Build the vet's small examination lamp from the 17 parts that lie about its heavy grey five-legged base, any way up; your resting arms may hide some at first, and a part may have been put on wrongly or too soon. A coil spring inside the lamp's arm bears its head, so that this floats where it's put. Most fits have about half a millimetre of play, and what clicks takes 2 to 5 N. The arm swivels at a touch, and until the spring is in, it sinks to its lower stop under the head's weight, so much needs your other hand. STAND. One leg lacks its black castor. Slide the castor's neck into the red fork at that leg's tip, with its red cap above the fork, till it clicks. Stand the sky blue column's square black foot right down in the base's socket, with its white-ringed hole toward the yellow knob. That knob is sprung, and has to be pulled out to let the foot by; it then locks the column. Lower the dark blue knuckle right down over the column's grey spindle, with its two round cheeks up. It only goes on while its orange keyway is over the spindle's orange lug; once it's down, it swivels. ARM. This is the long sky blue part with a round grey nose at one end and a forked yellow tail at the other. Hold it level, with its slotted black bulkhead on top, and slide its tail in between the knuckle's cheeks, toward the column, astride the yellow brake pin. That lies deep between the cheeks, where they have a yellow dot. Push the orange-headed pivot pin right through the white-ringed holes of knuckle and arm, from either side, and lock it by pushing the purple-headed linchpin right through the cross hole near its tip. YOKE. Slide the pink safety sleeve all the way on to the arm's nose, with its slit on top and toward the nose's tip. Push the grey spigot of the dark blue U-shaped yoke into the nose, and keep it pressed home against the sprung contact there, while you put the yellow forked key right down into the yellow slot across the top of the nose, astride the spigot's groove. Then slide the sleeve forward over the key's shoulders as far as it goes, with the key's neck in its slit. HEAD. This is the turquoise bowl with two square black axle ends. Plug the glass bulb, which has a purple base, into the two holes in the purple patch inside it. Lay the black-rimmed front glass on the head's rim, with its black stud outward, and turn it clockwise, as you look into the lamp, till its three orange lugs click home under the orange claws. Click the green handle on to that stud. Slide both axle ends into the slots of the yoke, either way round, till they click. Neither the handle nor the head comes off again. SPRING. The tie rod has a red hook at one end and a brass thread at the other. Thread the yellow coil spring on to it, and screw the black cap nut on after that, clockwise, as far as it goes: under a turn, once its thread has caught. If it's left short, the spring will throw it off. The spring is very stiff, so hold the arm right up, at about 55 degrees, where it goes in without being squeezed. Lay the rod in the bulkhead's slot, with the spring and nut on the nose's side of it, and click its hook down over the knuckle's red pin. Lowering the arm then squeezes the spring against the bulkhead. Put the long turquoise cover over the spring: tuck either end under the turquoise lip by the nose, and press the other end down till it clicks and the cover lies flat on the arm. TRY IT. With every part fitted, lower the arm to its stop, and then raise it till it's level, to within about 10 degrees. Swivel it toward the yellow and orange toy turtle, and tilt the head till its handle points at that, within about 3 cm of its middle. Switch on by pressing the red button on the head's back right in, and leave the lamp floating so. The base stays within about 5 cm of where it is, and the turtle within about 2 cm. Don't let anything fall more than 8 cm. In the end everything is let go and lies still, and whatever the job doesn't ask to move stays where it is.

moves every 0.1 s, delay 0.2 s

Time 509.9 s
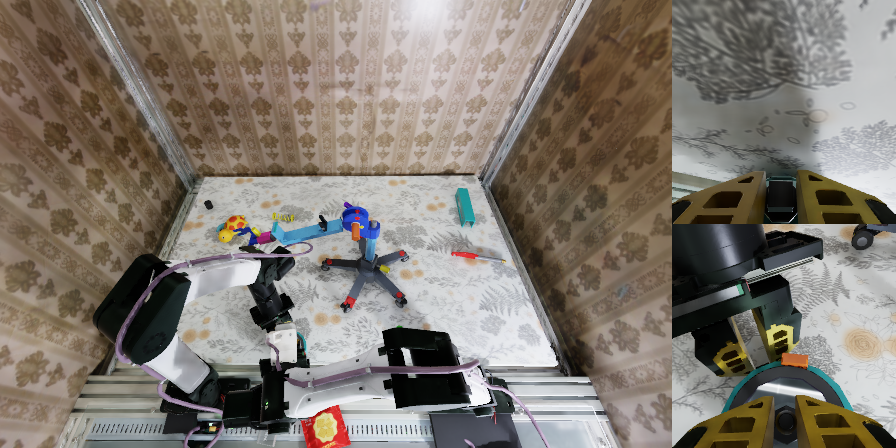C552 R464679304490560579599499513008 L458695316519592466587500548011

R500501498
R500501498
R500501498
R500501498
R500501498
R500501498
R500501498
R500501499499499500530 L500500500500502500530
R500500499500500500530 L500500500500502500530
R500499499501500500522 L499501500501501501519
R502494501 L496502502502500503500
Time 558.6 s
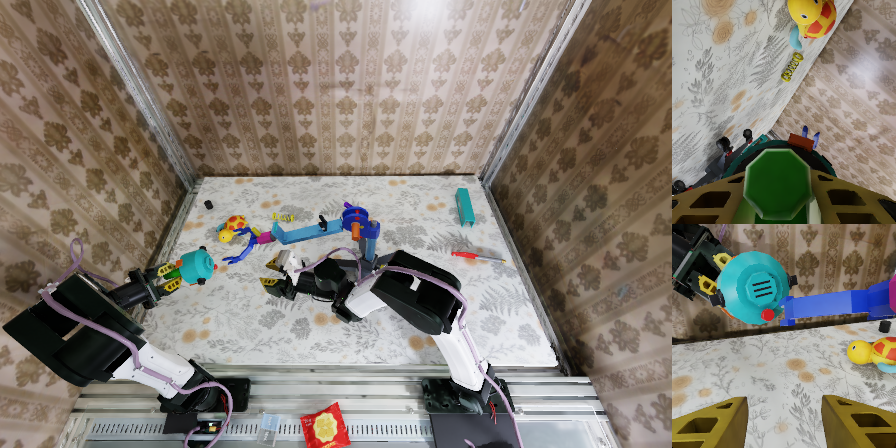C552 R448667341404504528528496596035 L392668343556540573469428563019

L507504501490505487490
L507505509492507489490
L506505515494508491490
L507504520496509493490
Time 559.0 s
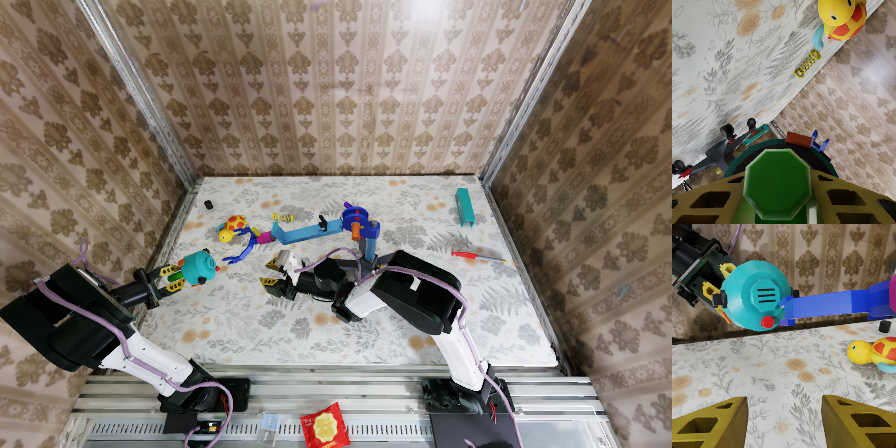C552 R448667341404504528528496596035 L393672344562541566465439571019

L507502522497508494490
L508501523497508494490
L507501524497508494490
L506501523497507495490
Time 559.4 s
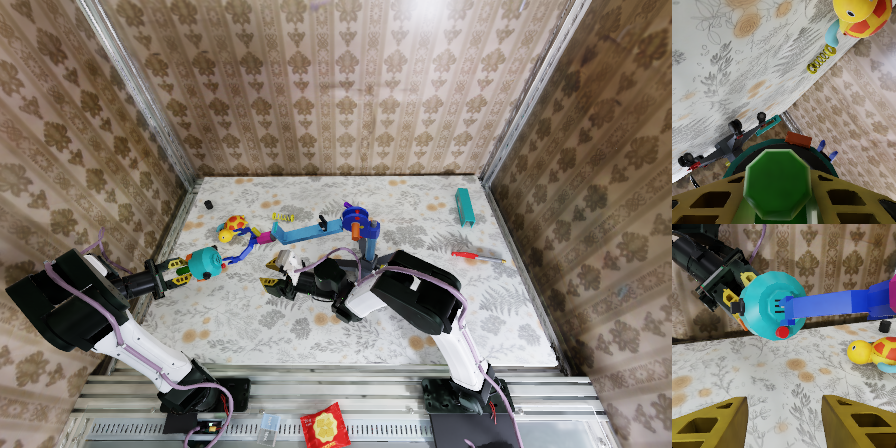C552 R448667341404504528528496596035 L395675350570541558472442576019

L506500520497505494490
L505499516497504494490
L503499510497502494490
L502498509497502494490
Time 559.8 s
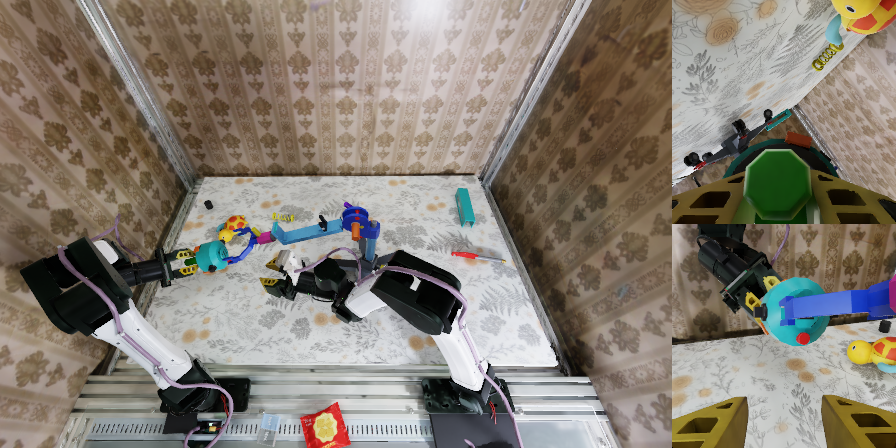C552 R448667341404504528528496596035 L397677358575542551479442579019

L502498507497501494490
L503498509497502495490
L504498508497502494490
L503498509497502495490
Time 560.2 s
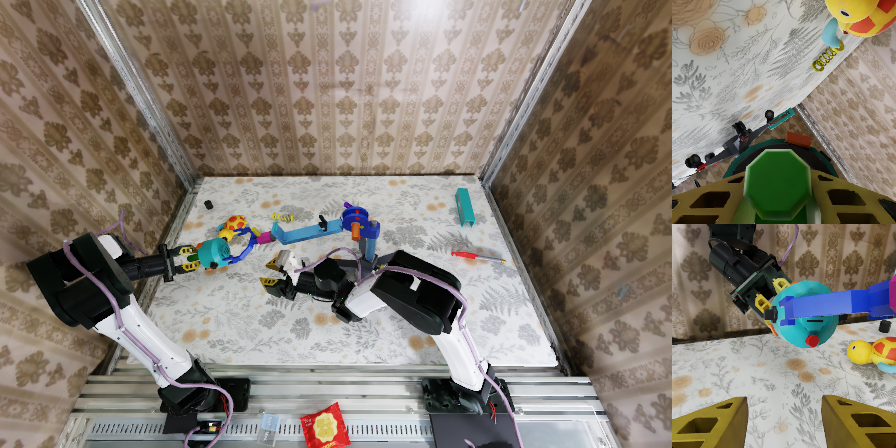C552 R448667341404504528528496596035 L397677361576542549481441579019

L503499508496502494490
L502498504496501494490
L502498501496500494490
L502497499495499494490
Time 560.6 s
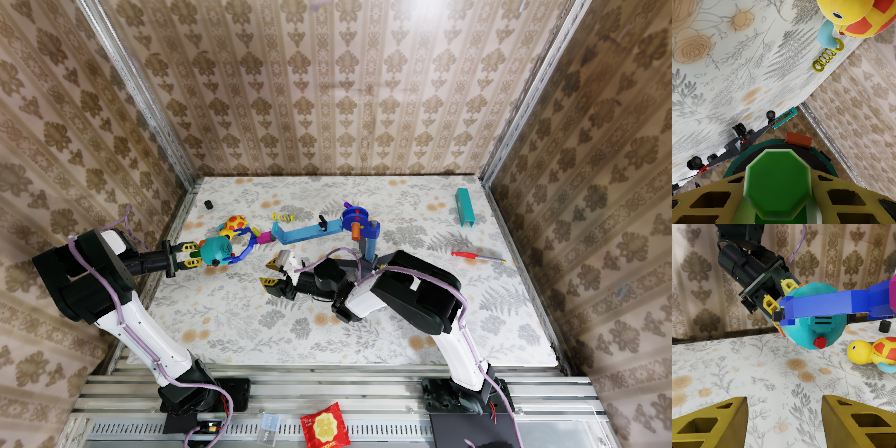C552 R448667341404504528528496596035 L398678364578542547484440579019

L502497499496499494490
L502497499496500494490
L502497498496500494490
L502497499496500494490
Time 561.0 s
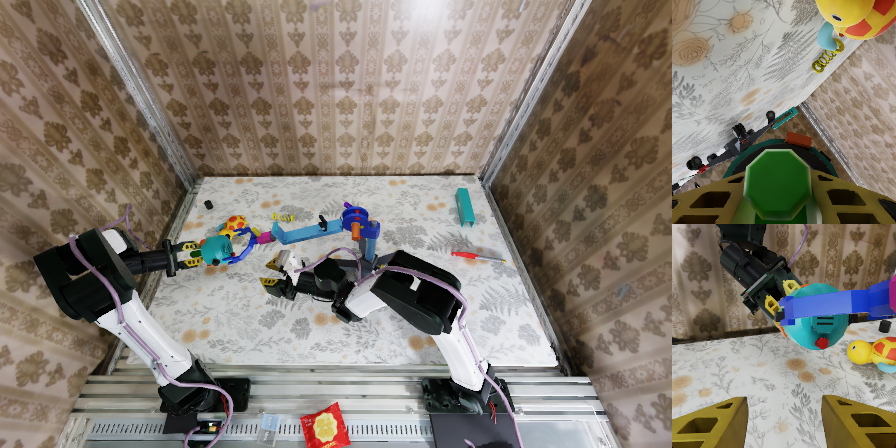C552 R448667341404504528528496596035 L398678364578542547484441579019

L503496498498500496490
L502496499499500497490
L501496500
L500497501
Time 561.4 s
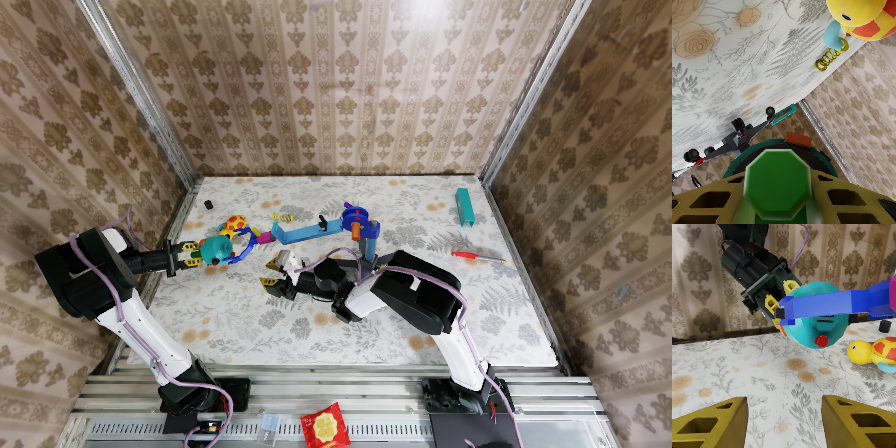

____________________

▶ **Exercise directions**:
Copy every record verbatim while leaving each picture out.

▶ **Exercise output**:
Build the vet's small examination lamp from the 17 parts that lie about its heavy grey five-legged base, any way up; your resting arms may hide some at first, and a part may have been put on wrongly or too soon. A coil spring inside the lamp's arm bears its head, so that this floats where it's put. Most fits have about half a millimetre of play, and what clicks takes 2 to 5 N. The arm swivels at a touch, and until the spring is in, it sinks to its lower stop under the head's weight, so much needs your other hand. STAND. One leg lacks its black castor. Slide the castor's neck into the red fork at that leg's tip, with its red cap above the fork, till it clicks. Stand the sky blue column's square black foot right down in the base's socket, with its white-ringed hole toward the yellow knob. That knob is sprung, and has to be pulled out to let the foot by; it then locks the column. Lower the dark blue knuckle right down over the column's grey spindle, with its two round cheeks up. It only goes on while its orange keyway is over the spindle's orange lug; once it's down, it swivels. ARM. This is the long sky blue part with a round grey nose at one end and a forked yellow tail at the other. Hold it level, with its slotted black bulkhead on top, and slide its tail in between the knuckle's cheeks, toward the column, astride the yellow brake pin. That lies deep between the cheeks, where they have a yellow dot. Push the orange-headed pivot pin right through the white-ringed holes of knuckle and arm, from either side, and lock it by pushing the purple-headed linchpin right through the cross hole near its tip. YOKE. Slide the pink safety sleeve all the way on to the arm's nose, with its slit on top and toward the nose's tip. Push the grey spigot of the dark blue U-shaped yoke into the nose, and keep it pressed home against the sprung contact there, while you put the yellow forked key right down into the yellow slot across the top of the nose, astride the spigot's groove. Then slide the sleeve forward over the key's shoulders as far as it goes, with the key's neck in its slit. HEAD. This is the turquoise bowl with two square black axle ends. Plug the glass bulb, which has a purple base, into the two holes in the purple patch inside it. Lay the black-rimmed front glass on the head's rim, with its black stud outward, and turn it clockwise, as you look into the lamp, till its three orange lugs click home under the orange claws. Click the green handle on to that stud. Slide both axle ends into the slots of the yoke, either way round, till they click. Neither the handle nor the head comes off again. SPRING. The tie rod has a red hook at one end and a brass thread at the other. Thread the yellow coil spring on to it, and screw the black cap nut on after that, clockwise, as far as it goes: under a turn, once its thread has caught. If it's left short, the spring will throw it off. The spring is very stiff, so hold the arm right up, at about 55 degrees, where it goes in without being squeezed. Lay the rod in the bulkhead's slot, with the spring and nut on the nose's side of it, and click its hook down over the knuckle's red pin. Lowering the arm then squeezes the spring against the bulkhead. Put the long turquoise cover over the spring: tuck either end under the turquoise lip by the nose, and press the other end down till it clicks and the cover lies flat on the arm. TRY IT. With every part fitted, lower the arm to its stop, and then raise it till it's level, to within about 10 degrees. Swivel it toward the yellow and orange toy turtle, and tilt the head till its handle points at that, within about 3 cm of its middle. Switch on by pressing the red button on the head's back right in, and leave the lamp floating so. The base stays within about 5 cm of where it is, and the turtle within about 2 cm. Don't let anything fall more than 8 cm. In the end everything is let go and lies still, and whatever the job doesn't ask to move stays where it is.

moves every 0.1 s, delay 0.2 s

Time 509.9 s
C552 R464679304490560579599499513008 L458695316519592466587500548011

R500501498
R500501498
R500501498
R500501498
R500501498
R500501498
R500501498
R500501499499499500530 L500500500500502500530
R500500499500500500530 L500500500500502500530
R500499499501500500522 L499501500501501501519
R502494501 L496502502502500503500
Time 558.6 s
C552 R448667341404504528528496596035 L392668343556540573469428563019

L507504501490505487490
L507505509492507489490
L506505515494508491490
L507504520496509493490
Time 559.0 s
C552 R448667341404504528528496596035 L393672344562541566465439571019

L507502522497508494490
L508501523497508494490
L507501524497508494490
L506501523497507495490
Time 559.4 s
C552 R448667341404504528528496596035 L395675350570541558472442576019

L506500520497505494490
L505499516497504494490
L503499510497502494490
L502498509497502494490
Time 559.8 s
C552 R448667341404504528528496596035 L397677358575542551479442579019

L502498507497501494490
L503498509497502495490
L504498508497502494490
L503498509497502495490
Time 560.2 s
C552 R448667341404504528528496596035 L397677361576542549481441579019

L503499508496502494490
L502498504496501494490
L502498501496500494490
L502497499495499494490
Time 560.6 s
C552 R448667341404504528528496596035 L398678364578542547484440579019

L502497499496499494490
L502497499496500494490
L502497498496500494490
L502497499496500494490
Time 561.0 s
C552 R448667341404504528528496596035 L398678364578542547484441579019

L503496498498500496490
L502496499499500497490
L501496500
L500497501
Time 561.4 s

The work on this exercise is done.